Vancouver grits out win after coach Tocchet calls out ‘5 or 6 guys’ as passengers
Vancouver Canucks head coach Rick Tocchet watches as the team practices ahead of Game 1 of their NHL hockey Stanley Cup second-round playoff series against the Edmonton Oilers, in Vancouver, B.C., Tuesday, May 7, 2024. THE CANADIAN PRESS/Darryl Dyck

Challenge made.

Challenge accepted.

Less than 48 hours after Vancouver head coach Rick Tocchet called out his team by saying there were “five or six passengers” in the 3-2 loss against the Edmonton Oilers in Game 4 of their series, the Canucks responded with their best effort against the Oilers and won Game 5 by a 3-2 score Thursday night in Vancouver.

With the win, the Canucks took a three-games-to-two lead in the series and are now one victory away from the Western Conference Final.

J.T. Miller, who had a subpar performance in game four, rebounded to score the winning goal with 33 seconds remaining in the third period to send Rogers Arena into a frenzy and give the Canucks the win. Miller scored after Elias Lindholm threw a puck at the Edmonton net which deflected off of Elias Pettersson’s skate and hit the far post. The puck then bounced right to Miller, who banged it home.

“I was kind of open for a split second early but I’m glad Lindy didn’t force it there because McDavid was ready to go the other way.
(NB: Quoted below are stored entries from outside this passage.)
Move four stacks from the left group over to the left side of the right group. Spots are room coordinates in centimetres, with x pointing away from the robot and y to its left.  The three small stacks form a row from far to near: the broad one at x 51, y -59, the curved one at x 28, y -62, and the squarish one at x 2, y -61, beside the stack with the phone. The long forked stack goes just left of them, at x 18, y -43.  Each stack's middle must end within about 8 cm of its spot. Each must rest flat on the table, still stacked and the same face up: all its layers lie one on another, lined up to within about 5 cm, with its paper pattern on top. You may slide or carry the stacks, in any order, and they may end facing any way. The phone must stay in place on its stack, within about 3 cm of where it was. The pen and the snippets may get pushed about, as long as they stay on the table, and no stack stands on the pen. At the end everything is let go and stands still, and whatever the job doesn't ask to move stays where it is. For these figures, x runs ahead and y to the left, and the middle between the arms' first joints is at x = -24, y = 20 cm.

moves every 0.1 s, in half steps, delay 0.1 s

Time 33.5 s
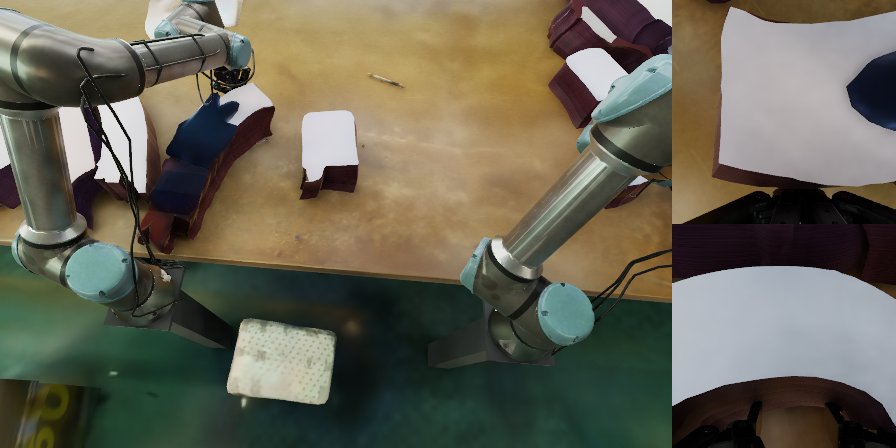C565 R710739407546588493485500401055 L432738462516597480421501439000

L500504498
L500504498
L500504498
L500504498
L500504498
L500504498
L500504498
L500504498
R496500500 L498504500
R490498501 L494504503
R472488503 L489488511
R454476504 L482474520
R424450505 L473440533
It was one of those ones where we got a nice bounce. It went off his foot and the post. I got a little lucky there. It was just nice to get rewarded at the end of the game,” said Miller, who added that it was the biggest goal he’s ever scored in his career.
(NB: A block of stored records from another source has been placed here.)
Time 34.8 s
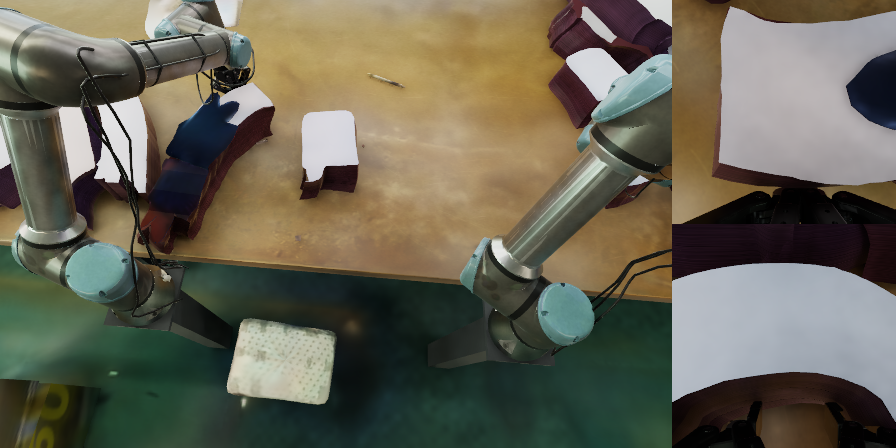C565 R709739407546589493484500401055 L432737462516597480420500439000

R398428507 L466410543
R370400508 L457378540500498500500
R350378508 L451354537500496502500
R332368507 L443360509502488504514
The Oilers led 2-1 after the first period of play. Evander Kane gave the Oilers the lead at 4:34. Carson Soucy of the Canucks tied the game at 17:27 only to see the visitors regain the lead 23 seconds later on a goal by Mattias Janmark.

With all the focus on Pettersson because of his play in the series, ironically enough it was Phil Di Guiseppe who provided the biggest spark with a goal at 5:14 of the second period that tied the game at 2-2.

Di Guiseppe, along with linemates Nils Aman and Vasily Podkolzin, were outstanding in limited duty.

“Ams and Pods played amazing. They won every puck battle. It felt like any time I was moving my feet they were giving me the puck, so kudos to those guys. They really brought it tonight and I think we did a good job,” said Di Guiseppe, who made the most of the 9:13 of ice time he received.

And make no mistake about it, the performance of the fourth line gave the rest of the team plenty of juice.

“It was huge. I thought that fourth line really helped us,” said Tocchet.

“He’s got the baby legs – that’s a real thing. I swear I’ve seen it a lot now where guys come in and play their best game. It does something to your brain. He was unbelievable,” said Miller of Di Guiseppe, whose wife gave birth to a baby boy (Sam) this week.

On a more serious note, Miller said the play of the fourth line inspired the rest of the team.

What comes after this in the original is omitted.